Metode ini sendiri, sesuai dengan namanya, banyak digunakan oleh perusahaan-perusahaan yang bergerak di bidang ritel. Biasanya perusahaan-perusahaan tersebut melakukan perhitungan fisik persediaan tiap tiga bulan, enam bulan, atau setahun sekali, sehingga untuk nilai persediaan pada laporan bulanan atau kuartalan menggunakan estimasi.
Hasil estimasi dari perhitungan metode persediaan ritel sendiri, sering dibandingkan dengan hasil perhitungan fisik, untuk dijadikan alat pengendali internal perusahaan atas pencurian atau kehilangan persediaan barang dagang.
HPP | Harga Jual | |
---|---|---|
Persediaan awal | 75 juta | 110 juta |
Pembelian persediaan | 46 juta | 65 juta |
Persediaan tersedia untuk dijual | 121 juta | 175 juta |
Penjualan pada periode pelaporan | 130 juta | |
Persediaan akhir (pada harga jual) | 45 juta | |
Rasio HPP terhadap harga penjualan | 69% | |
Persediaan akhir (pada HPP) 69% x 45 juta | 31,05 juta |
Perhatikan!
Prosedur perhitungan pada metode persediaan ritel mensyaratkan nilai awal persediaan dan pembelian persediaan dicatat pada harga perolehan dan juga harga jualnya, demikian pula total persediaan yang tersedia untuk dijual.
Kemudian, penjualan pada periode pelaporan dikurangi dengan persediaan yang tersedia untuk dijual.

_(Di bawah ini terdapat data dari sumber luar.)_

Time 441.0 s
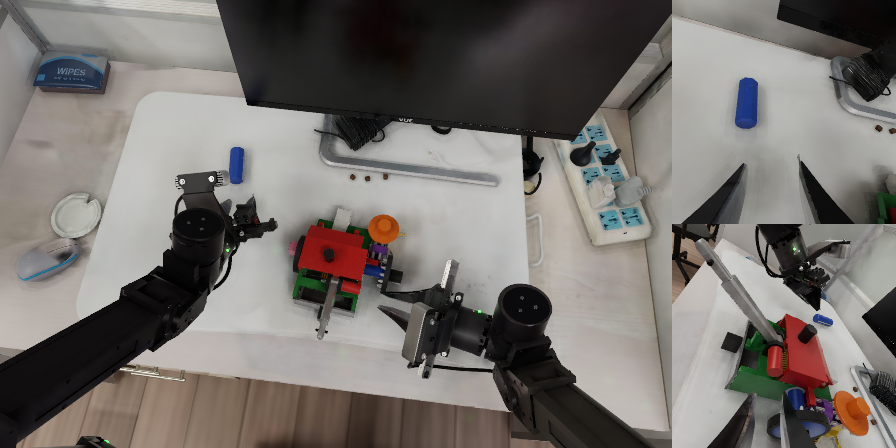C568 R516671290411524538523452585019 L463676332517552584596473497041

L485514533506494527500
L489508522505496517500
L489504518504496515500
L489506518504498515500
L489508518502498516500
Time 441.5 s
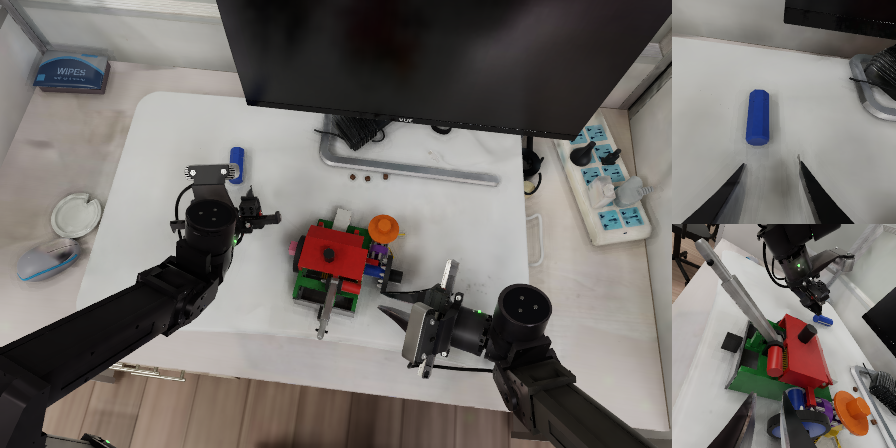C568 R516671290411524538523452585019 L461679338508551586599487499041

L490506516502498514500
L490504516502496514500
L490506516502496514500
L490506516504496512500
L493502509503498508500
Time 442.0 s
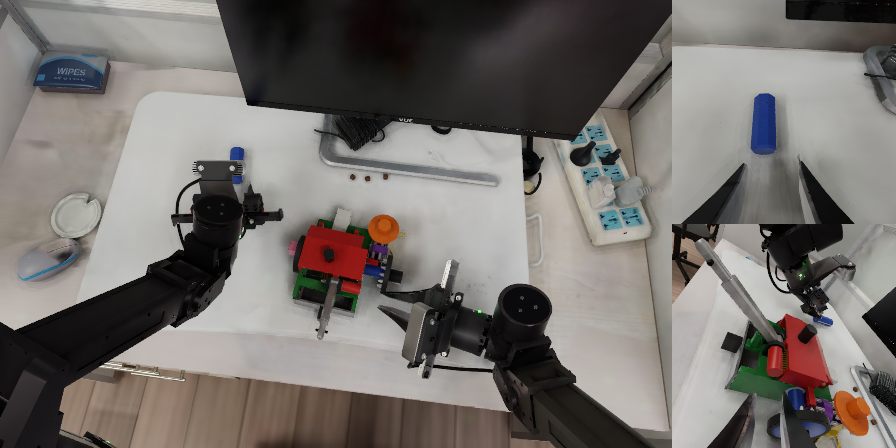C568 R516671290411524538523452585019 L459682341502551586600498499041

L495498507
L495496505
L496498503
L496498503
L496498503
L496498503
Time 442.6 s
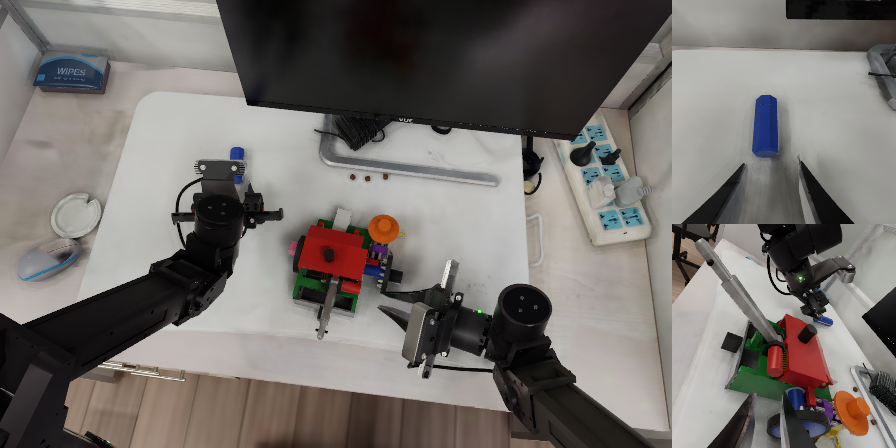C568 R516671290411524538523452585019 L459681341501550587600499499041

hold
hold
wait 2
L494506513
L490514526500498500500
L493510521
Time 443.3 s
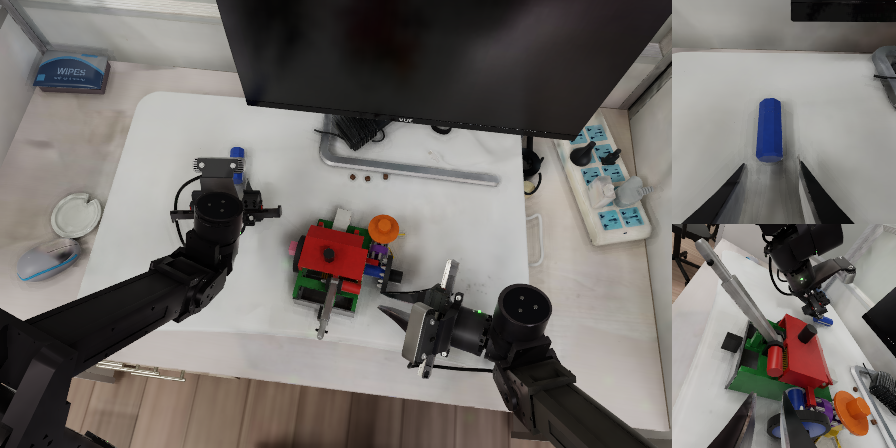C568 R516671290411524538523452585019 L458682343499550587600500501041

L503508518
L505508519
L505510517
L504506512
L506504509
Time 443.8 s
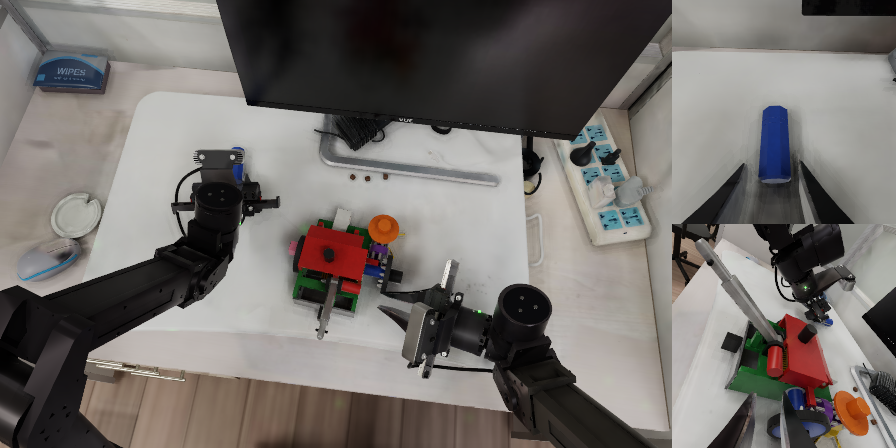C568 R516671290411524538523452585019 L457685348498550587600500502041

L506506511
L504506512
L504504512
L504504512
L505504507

Hasilnya kemudian dikonversi pada nilai markup, sehingga ditemukan estimasi nilai akhir persediaan.
Penutup
Dalam akuntansi, terdapat lima metode alternatif untuk menghitung nilai persediaan, masing-masing memiliki kesesuaian untuk berbagai jenis bisnis.
Metode identifikasi khusus dianggap paling akurat karena melacak biaya aktual dari setiap item persediaan, cocok untuk bisnis dengan persediaan yang sedikit dan dapat diidentifikasi.
Metode lainnya termasuk nilai realisasi bersih, lebih rendah biaya atau pasar, metode laba kotor, dan metode persediaan ritel, masing-masing memberikan pendekatan berbeda dalam menilai persediaan.
Pemahaman tentang metode-metode ini dapat membantu perusahaan mengevaluasi nilai persediaan dengan akurat dan memilih metode yang paling sesuai dengan kebutuhannya.
Sekian tulisan saya mengenai lima metode alternatif untuk menghitung nilai persediaan.
Stay safe and stay healthy. Take care!